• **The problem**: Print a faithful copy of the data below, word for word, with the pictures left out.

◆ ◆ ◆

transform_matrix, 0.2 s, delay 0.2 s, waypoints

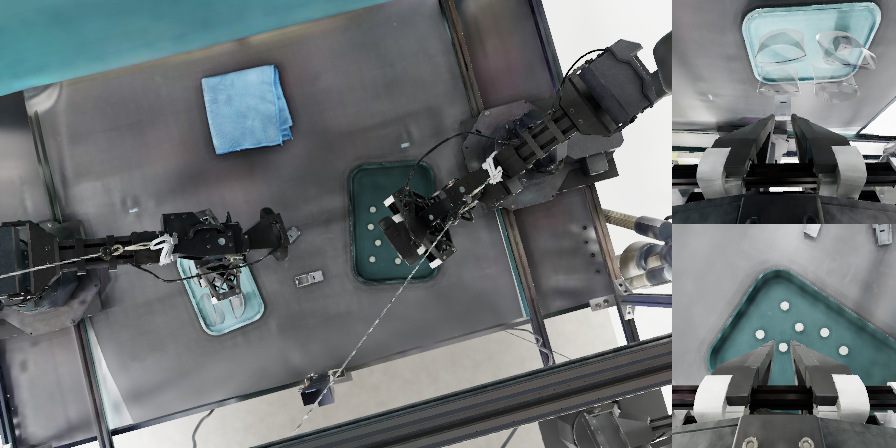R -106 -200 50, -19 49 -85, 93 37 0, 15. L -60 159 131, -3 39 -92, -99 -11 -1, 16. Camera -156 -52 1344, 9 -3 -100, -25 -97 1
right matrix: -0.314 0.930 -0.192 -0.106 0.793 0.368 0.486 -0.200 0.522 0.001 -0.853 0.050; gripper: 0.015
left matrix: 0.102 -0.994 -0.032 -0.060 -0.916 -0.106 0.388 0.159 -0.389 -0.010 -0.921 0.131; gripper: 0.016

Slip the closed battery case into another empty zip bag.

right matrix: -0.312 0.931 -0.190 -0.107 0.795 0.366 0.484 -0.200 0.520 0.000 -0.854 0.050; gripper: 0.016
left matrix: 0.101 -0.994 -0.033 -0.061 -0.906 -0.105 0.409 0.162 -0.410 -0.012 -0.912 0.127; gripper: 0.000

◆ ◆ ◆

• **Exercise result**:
transform_matrix, 0.2 s, delay 0.2 s, waypoints

R -106 -200 50, -19 49 -85, 93 37 0, 15. L -60 159 131, -3 39 -92, -99 -11 -1, 16. Camera -156 -52 1344, 9 -3 -100, -25 -97 1
right matrix: -0.314 0.930 -0.192 -0.106 0.793 0.368 0.486 -0.200 0.522 0.001 -0.853 0.050; gripper: 0.015
left matrix: 0.102 -0.994 -0.032 -0.060 -0.916 -0.106 0.388 0.159 -0.389 -0.010 -0.921 0.131; gripper: 0.016

Slip the closed battery case into another empty zip bag.

right matrix: -0.312 0.931 -0.190 -0.107 0.795 0.366 0.484 -0.200 0.520 0.000 -0.854 0.050; gripper: 0.016
left matrix: 0.101 -0.994 -0.033 -0.061 -0.906 -0.105 0.409 0.162 -0.410 -0.012 -0.912 0.127; gripper: 0.000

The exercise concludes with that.